Note
This notebook can be downloaded here: 1D_interpolation.ipynb
1D interpolation¶
Scope¶
- Finite number \(N\) of data points are available: \(P_i = (x_i, y_i)\) , \(i \in \lbrace 0, \ldots, N \rbrace\)
- Interpolation is about filling the gaps by building back the function \(y(x)\)

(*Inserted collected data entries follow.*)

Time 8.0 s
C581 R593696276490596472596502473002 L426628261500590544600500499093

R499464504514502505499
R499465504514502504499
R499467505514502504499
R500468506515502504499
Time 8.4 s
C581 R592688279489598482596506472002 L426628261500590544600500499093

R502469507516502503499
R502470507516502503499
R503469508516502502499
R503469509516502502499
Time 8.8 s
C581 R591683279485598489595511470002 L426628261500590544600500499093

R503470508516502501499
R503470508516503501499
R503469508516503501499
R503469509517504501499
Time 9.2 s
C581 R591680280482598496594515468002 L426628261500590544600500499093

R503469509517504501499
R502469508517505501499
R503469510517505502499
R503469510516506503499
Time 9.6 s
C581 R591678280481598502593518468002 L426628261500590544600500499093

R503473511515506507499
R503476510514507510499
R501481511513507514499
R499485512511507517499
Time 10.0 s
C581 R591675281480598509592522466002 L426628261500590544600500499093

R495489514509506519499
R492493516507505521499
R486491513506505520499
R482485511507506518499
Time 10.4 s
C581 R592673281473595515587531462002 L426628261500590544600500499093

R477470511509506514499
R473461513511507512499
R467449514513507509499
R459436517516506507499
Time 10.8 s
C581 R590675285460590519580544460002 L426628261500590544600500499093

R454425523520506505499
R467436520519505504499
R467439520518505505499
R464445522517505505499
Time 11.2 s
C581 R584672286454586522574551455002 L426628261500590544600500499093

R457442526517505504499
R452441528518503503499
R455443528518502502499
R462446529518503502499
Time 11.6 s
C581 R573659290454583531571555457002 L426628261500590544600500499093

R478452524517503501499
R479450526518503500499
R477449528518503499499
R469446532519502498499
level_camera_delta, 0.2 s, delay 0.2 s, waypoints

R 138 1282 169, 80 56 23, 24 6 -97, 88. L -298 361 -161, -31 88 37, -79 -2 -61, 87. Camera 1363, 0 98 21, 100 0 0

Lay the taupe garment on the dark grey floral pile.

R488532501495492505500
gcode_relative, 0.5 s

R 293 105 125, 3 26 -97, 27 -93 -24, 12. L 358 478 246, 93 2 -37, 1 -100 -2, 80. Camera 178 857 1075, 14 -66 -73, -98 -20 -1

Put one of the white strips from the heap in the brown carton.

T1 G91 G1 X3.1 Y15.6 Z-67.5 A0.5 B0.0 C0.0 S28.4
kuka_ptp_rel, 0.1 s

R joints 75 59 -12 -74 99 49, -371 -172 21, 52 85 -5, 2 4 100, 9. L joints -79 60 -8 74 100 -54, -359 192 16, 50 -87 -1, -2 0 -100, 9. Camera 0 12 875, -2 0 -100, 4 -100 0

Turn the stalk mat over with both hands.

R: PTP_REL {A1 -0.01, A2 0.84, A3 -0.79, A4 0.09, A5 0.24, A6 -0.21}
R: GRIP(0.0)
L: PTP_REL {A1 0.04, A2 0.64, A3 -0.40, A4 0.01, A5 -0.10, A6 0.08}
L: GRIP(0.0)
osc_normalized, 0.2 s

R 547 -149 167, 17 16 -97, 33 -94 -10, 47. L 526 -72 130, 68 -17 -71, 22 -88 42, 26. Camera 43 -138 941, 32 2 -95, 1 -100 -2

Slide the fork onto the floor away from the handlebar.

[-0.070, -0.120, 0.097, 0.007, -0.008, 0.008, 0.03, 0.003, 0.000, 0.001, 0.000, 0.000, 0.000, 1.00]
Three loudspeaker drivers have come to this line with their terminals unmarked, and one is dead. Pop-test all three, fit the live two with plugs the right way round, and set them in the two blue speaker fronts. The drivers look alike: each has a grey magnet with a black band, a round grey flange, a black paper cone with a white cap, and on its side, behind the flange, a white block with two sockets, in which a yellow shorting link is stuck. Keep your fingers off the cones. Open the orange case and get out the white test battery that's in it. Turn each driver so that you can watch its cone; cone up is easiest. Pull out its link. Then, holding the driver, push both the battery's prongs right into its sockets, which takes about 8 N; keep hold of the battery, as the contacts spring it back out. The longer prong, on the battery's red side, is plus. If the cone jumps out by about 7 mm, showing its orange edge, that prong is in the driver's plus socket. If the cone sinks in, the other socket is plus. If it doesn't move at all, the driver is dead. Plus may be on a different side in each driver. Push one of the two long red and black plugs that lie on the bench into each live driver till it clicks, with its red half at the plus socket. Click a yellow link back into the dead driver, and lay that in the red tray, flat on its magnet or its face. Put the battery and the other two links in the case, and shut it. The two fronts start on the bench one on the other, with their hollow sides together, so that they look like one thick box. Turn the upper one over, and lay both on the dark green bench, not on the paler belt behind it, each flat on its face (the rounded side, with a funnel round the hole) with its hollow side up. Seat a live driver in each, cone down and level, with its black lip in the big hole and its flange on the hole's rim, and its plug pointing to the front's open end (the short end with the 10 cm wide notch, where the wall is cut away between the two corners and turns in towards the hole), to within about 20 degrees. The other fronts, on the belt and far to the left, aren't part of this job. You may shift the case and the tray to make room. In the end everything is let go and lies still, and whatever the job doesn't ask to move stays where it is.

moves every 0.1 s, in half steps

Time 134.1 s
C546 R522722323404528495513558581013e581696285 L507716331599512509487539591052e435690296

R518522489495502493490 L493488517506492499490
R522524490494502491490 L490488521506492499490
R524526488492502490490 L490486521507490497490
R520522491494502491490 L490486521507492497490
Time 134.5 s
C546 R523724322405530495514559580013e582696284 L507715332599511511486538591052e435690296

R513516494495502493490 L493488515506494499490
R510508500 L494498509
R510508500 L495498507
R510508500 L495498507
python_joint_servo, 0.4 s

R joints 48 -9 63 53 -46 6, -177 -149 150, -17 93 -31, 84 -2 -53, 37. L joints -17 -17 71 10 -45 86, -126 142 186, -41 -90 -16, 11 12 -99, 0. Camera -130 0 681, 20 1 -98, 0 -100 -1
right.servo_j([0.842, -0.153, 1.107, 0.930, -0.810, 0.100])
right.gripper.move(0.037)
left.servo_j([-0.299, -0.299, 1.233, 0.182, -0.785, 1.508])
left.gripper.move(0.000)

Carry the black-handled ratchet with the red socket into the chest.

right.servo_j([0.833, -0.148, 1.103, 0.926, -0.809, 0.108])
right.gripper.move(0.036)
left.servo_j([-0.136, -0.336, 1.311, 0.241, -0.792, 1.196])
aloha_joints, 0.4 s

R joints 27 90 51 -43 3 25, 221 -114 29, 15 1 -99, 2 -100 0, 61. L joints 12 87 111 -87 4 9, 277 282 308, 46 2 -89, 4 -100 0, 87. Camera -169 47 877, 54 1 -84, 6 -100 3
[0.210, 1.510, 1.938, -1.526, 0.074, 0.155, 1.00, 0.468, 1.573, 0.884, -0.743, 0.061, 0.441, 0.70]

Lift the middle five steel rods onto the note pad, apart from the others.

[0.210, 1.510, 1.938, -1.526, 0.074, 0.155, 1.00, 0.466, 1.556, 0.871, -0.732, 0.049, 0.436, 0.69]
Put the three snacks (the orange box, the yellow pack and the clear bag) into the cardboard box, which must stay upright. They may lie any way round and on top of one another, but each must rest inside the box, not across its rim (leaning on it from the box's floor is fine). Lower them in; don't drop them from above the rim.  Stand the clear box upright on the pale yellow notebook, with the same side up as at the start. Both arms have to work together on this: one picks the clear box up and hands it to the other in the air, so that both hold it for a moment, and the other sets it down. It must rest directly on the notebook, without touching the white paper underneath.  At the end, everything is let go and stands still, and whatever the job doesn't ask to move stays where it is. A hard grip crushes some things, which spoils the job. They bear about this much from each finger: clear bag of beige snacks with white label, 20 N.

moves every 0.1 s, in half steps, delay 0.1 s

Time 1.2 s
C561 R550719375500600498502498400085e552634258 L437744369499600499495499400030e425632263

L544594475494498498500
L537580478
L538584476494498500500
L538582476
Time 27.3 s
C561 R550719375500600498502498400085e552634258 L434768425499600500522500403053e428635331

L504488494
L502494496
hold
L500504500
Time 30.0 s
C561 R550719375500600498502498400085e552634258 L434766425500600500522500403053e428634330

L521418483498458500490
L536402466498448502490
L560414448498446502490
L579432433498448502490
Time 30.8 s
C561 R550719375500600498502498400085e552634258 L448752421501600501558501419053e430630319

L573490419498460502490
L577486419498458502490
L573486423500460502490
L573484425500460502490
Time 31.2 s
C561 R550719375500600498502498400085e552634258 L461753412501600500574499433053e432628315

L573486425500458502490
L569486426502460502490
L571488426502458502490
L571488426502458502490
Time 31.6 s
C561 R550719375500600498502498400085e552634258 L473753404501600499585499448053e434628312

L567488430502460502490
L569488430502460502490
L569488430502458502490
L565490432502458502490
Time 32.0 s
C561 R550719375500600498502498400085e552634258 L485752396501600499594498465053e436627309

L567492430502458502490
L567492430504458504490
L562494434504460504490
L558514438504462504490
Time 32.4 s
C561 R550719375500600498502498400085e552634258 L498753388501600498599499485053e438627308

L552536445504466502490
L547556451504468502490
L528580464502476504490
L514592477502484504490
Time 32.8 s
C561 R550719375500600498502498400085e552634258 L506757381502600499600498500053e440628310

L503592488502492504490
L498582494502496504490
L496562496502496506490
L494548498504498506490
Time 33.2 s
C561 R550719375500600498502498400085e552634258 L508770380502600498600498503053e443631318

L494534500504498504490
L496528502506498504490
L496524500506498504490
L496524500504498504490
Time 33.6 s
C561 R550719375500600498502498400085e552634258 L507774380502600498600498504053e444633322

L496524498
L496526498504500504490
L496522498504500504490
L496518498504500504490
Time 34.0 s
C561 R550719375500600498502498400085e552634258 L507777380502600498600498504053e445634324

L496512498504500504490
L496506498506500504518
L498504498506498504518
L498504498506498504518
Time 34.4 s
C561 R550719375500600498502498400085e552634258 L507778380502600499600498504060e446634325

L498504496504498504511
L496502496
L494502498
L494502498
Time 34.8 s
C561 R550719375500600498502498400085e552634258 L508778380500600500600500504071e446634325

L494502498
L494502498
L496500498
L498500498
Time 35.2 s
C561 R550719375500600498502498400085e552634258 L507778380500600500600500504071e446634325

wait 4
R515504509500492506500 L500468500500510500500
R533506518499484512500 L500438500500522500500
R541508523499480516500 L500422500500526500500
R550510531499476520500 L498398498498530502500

https://en.wikipedia.org/wiki/Interpolation
# Setup
%matplotlib inline
import numpy as np
import matplotlib.pyplot as plt
import matplotlib
params = {'font.size' : 14,
'figure.figsize':(15.0, 8.0),
'lines.linewidth': 2.,
'lines.markersize': 15,}
matplotlib.rcParams.update(params)
Let’s do it with Python¶
N = 10
xmin, xmax = 0., 1.5
xi = np.linspace(xmin, xmax, N)
yi = np.random.rand(N)
plt.plot(xi,yi, 'o', label = "$Pi$")
plt.grid()
plt.xlabel("x")
plt.ylabel("y")
plt.legend(loc='center left', bbox_to_anchor=(1, 0.5))
plt.show()
Nearest (aka. piecewise) interpolation¶
Function \(y(x)\) takes the value \(y_i\) of the nearest point \(P_i\) on the \(x\) direction.
from scipy import interpolate
x = np.linspace(xmin, xmax, 1000)
interp = interpolate.interp1d(xi, yi, kind = "nearest")
y_nearest = interp(x)
plt.plot(xi,yi, 'o', label = "$Pi$")
plt.plot(x, y_nearest, "-", label = "Nearest")
plt.grid()
plt.xlabel("x")
plt.ylabel("y")
plt.legend(loc='center left', bbox_to_anchor=(1, 0.5))
plt.show()
Pros¶
- \(y(x)\) only takes values of existing \(y_i\).
Cons¶
- Discontinuous
Linear interpolation¶
Function \(y(x)\) depends linearly on its closest neighbours.
from scipy import interpolate
x = np.linspace(xmin, xmax, 1000)
interp = interpolate.interp1d(xi, yi, kind = "linear")
y_linear = interp(x)
plt.plot(xi,yi, 'o', label = "$Pi$")
plt.plot(x, y_nearest, "-", label = "Nearest")
plt.plot(x, y_linear, "-", label = "Linear")
plt.grid()
plt.xlabel("x")
plt.ylabel("y")
plt.legend(loc='center left', bbox_to_anchor=(1, 0.5))
plt.show()
Pros¶
- \(y(x)\) stays in the limits of \(y_i\)
- Continuous
Cons¶
- Discontinuous first derivative.
Spline interpolation¶
from scipy import interpolate
x = np.linspace(xmin, xmax, 1000)
interp2 = interpolate.interp1d(xi, yi, kind = "quadratic")
interp3 = interpolate.interp1d(xi, yi, kind = "cubic")
y_quad = interp2(x)
y_cubic = interp3(x)
plt.plot(xi,yi, 'o', label = "$Pi$")
plt.plot(x, y_nearest, "-", label = "Nearest")
plt.plot(x, y_linear, "-", label = "Linear")
plt.plot(x, y_quad, "-", label = "Quadratic")
plt.plot(x, y_cubic, "-", label = "Cubic")
plt.grid()
plt.xlabel("x")
plt.ylabel("y")
plt.legend(loc='center left', bbox_to_anchor=(1, 0.5))
plt.show()
Pros¶
- Smoother
- Cubic generally more reliable that quadratic
Cons¶
- Less predictable values between points.